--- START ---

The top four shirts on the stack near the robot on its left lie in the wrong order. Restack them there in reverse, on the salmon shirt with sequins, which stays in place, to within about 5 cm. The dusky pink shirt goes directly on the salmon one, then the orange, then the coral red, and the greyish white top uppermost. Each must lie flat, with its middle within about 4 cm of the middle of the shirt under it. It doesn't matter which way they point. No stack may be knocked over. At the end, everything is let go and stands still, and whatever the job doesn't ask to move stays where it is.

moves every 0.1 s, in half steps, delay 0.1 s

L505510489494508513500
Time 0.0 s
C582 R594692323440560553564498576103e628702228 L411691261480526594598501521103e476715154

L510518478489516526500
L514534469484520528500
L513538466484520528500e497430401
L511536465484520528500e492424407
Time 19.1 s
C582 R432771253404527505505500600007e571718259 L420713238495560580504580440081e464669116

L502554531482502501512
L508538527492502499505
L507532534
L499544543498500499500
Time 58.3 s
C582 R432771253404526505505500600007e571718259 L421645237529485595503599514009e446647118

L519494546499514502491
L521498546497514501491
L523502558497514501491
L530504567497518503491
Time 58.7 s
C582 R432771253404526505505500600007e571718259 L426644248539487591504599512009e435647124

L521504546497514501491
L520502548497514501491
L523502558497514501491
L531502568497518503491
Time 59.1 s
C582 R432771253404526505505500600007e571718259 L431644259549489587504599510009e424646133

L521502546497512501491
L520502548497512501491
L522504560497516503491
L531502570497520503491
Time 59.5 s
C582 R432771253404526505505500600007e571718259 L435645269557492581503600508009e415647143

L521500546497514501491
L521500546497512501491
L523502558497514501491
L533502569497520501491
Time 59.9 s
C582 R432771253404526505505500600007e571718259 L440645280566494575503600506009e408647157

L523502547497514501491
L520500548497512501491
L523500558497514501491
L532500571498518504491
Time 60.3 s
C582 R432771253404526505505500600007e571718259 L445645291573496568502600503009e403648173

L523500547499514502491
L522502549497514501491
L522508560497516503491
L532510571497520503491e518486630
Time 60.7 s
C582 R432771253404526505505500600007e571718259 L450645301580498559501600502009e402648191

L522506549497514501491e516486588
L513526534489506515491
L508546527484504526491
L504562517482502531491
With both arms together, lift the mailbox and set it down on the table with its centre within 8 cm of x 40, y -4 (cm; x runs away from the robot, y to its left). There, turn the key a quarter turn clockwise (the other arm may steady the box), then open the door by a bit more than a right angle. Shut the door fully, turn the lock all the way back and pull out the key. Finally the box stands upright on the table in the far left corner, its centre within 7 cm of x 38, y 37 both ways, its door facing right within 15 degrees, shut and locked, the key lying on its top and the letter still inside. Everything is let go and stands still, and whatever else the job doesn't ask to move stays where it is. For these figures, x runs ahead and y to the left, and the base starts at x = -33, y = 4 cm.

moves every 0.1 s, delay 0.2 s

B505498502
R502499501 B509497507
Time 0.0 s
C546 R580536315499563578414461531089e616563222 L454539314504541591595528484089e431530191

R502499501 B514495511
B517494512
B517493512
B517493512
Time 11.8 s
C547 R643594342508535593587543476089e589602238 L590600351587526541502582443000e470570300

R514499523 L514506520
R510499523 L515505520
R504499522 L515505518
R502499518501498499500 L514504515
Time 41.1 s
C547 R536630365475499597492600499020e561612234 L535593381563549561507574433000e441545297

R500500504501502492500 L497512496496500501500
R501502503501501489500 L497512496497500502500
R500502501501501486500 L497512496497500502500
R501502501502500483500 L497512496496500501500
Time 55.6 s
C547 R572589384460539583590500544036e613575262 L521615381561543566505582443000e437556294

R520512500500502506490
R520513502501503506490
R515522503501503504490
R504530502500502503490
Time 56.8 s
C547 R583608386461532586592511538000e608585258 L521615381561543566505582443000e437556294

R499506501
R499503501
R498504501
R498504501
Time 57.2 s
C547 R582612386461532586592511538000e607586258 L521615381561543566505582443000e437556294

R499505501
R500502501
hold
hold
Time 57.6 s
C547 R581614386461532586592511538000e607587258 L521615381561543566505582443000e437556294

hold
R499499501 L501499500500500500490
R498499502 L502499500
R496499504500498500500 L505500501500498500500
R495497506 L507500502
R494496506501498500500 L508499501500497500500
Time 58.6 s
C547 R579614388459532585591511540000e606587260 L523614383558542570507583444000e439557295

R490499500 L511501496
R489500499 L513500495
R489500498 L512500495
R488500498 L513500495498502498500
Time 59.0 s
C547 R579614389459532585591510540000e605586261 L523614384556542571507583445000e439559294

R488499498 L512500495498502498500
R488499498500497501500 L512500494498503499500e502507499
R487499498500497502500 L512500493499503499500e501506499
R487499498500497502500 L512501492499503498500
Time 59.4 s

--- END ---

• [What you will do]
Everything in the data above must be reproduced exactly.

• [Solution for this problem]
The top four shirts on the stack near the robot on its left lie in the wrong order. Restack them there in reverse, on the salmon shirt with sequins, which stays in place, to within about 5 cm. The dusky pink shirt goes directly on the salmon one, then the orange, then the coral red, and the greyish white top uppermost. Each must lie flat, with its middle within about 4 cm of the middle of the shirt under it. It doesn't matter which way they point. No stack may be knocked over. At the end, everything is let go and stands still, and whatever the job doesn't ask to move stays where it is.

moves every 0.1 s, in half steps, delay 0.1 s

L505510489494508513500
Time 0.0 s
C582 R594692323440560553564498576103e628702228 L411691261480526594598501521103e476715154

L510518478489516526500
L514534469484520528500
L513538466484520528500e497430401
L511536465484520528500e492424407
Time 19.1 s
C582 R432771253404527505505500600007e571718259 L420713238495560580504580440081e464669116

L502554531482502501512
L508538527492502499505
L507532534
L499544543498500499500
Time 58.3 s
C582 R432771253404526505505500600007e571718259 L421645237529485595503599514009e446647118

L519494546499514502491
L521498546497514501491
L523502558497514501491
L530504567497518503491
Time 58.7 s
C582 R432771253404526505505500600007e571718259 L426644248539487591504599512009e435647124

L521504546497514501491
L520502548497514501491
L523502558497514501491
L531502568497518503491
Time 59.1 s
C582 R432771253404526505505500600007e571718259 L431644259549489587504599510009e424646133

L521502546497512501491
L520502548497512501491
L522504560497516503491
L531502570497520503491
Time 59.5 s
C582 R432771253404526505505500600007e571718259 L435645269557492581503600508009e415647143

L521500546497514501491
L521500546497512501491
L523502558497514501491
L533502569497520501491
Time 59.9 s
C582 R432771253404526505505500600007e571718259 L440645280566494575503600506009e408647157

L523502547497514501491
L520500548497512501491
L523500558497514501491
L532500571498518504491
Time 60.3 s
C582 R432771253404526505505500600007e571718259 L445645291573496568502600503009e403648173

L523500547499514502491
L522502549497514501491
L522508560497516503491
L532510571497520503491e518486630
Time 60.7 s
C582 R432771253404526505505500600007e571718259 L450645301580498559501600502009e402648191

L522506549497514501491e516486588
L513526534489506515491
L508546527484504526491
L504562517482502531491
With both arms together, lift the mailbox and set it down on the table with its centre within 8 cm of x 40, y -4 (cm; x runs away from the robot, y to its left). There, turn the key a quarter turn clockwise (the other arm may steady the box), then open the door by a bit more than a right angle. Shut the door fully, turn the lock all the way back and pull out the key. Finally the box stands upright on the table in the far left corner, its centre within 7 cm of x 38, y 37 both ways, its door facing right within 15 degrees, shut and locked, the key lying on its top and the letter still inside. Everything is let go and stands still, and whatever else the job doesn't ask to move stays where it is. For these figures, x runs ahead and y to the left, and the base starts at x = -33, y = 4 cm.

moves every 0.1 s, delay 0.2 s

B505498502
R502499501 B509497507
Time 0.0 s
C546 R580536315499563578414461531089e616563222 L454539314504541591595528484089e431530191

R502499501 B514495511
B517494512
B517493512
B517493512
Time 11.8 s
C547 R643594342508535593587543476089e589602238 L590600351587526541502582443000e470570300

R514499523 L514506520
R510499523 L515505520
R504499522 L515505518
R502499518501498499500 L514504515
Time 41.1 s
C547 R536630365475499597492600499020e561612234 L535593381563549561507574433000e441545297

R500500504501502492500 L497512496496500501500
R501502503501501489500 L497512496497500502500
R500502501501501486500 L497512496497500502500
R501502501502500483500 L497512496496500501500
Time 55.6 s
C547 R572589384460539583590500544036e613575262 L521615381561543566505582443000e437556294

R520512500500502506490
R520513502501503506490
R515522503501503504490
R504530502500502503490
Time 56.8 s
C547 R583608386461532586592511538000e608585258 L521615381561543566505582443000e437556294

R499506501
R499503501
R498504501
R498504501
Time 57.2 s
C547 R582612386461532586592511538000e607586258 L521615381561543566505582443000e437556294

R499505501
R500502501
hold
hold
Time 57.6 s
C547 R581614386461532586592511538000e607587258 L521615381561543566505582443000e437556294

hold
R499499501 L501499500500500500490
R498499502 L502499500
R496499504500498500500 L505500501500498500500
R495497506 L507500502
R494496506501498500500 L508499501500497500500
Time 58.6 s
C547 R579614388459532585591511540000e606587260 L523614383558542570507583444000e439557295

R490499500 L511501496
R489500499 L513500495
R489500498 L512500495
R488500498 L513500495498502498500
Time 59.0 s
C547 R579614389459532585591510540000e605586261 L523614384556542571507583445000e439559294

R488499498 L512500495498502498500
R488499498500497501500 L512500494498503499500e502507499
R487499498500497502500 L512500493499503499500e501506499
R487499498500497502500 L512501492499503498500
Time 59.4 s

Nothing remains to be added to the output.